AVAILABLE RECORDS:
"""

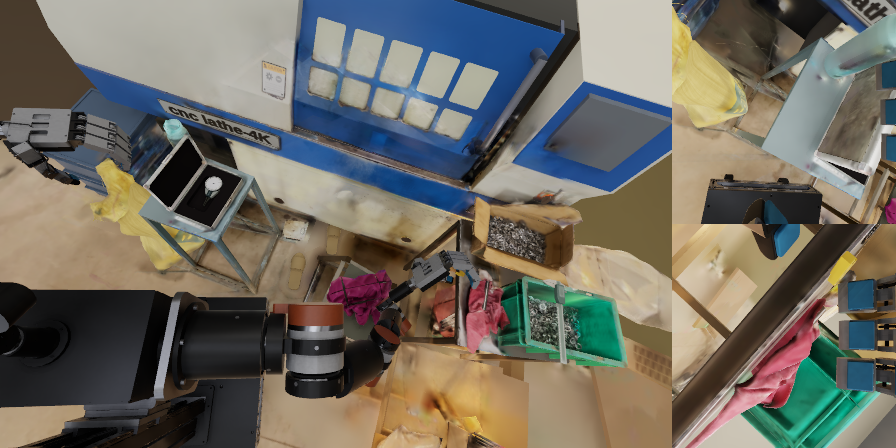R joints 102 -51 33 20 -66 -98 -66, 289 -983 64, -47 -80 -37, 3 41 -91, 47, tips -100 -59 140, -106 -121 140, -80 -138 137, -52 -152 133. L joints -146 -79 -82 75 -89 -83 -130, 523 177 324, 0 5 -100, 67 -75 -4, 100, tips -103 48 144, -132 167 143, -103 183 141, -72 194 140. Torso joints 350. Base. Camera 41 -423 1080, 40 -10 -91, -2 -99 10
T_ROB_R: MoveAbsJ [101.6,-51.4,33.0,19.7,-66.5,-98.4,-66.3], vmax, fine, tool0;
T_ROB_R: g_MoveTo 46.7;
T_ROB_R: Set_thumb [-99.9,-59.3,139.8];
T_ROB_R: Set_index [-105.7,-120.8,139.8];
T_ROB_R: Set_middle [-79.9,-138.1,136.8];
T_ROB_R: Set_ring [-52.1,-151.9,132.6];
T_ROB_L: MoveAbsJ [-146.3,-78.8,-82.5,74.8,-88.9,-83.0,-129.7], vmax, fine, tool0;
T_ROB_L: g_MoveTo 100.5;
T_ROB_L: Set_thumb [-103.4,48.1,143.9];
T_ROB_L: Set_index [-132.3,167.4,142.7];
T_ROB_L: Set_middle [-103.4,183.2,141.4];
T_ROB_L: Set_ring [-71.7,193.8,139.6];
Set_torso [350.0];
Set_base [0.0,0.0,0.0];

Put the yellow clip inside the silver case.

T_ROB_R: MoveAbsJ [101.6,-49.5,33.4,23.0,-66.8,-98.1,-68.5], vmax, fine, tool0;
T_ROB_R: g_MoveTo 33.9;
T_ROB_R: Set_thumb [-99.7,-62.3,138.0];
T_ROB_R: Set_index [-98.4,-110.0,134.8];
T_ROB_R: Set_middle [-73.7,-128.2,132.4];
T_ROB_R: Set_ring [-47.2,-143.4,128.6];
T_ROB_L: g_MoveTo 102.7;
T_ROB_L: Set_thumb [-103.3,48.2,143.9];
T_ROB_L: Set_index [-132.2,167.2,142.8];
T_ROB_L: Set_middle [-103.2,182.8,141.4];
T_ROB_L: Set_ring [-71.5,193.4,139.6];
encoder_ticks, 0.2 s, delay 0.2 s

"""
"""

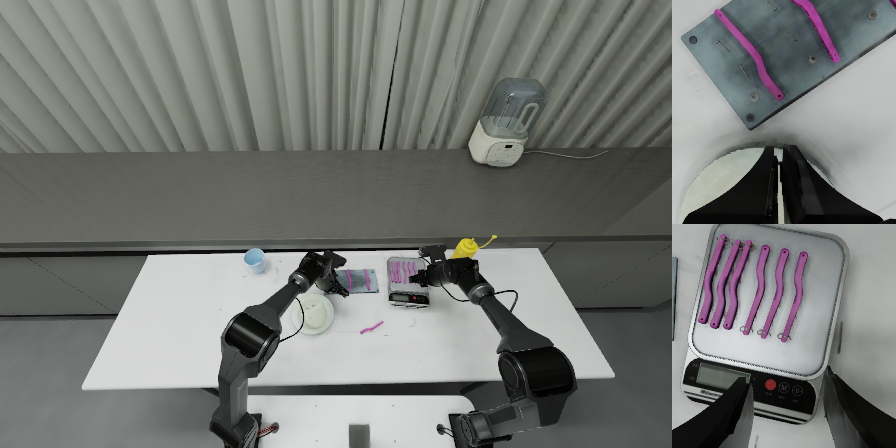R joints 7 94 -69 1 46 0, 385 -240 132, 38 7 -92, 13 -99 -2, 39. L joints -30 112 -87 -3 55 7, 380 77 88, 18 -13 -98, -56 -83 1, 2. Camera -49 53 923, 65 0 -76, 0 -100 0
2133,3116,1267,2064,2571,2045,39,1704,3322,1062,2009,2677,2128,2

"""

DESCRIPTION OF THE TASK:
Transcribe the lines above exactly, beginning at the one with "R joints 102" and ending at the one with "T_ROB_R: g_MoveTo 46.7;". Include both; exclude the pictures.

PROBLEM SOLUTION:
R joints 102 -51 33 20 -66 -98 -66, 289 -983 64, -47 -80 -37, 3 41 -91, 47, tips -100 -59 140, -106 -121 140, -80 -138 137, -52 -152 133. L joints -146 -79 -82 75 -89 -83 -130, 523 177 324, 0 5 -100, 67 -75 -4, 100, tips -103 48 144, -132 167 143, -103 183 141, -72 194 140. Torso joints 350. Base. Camera 41 -423 1080, 40 -10 -91, -2 -99 10
T_ROB_R: MoveAbsJ [101.6,-51.4,33.0,19.7,-66.5,-98.4,-66.3], vmax, fine, tool0;
T_ROB_R: g_MoveTo 46.7;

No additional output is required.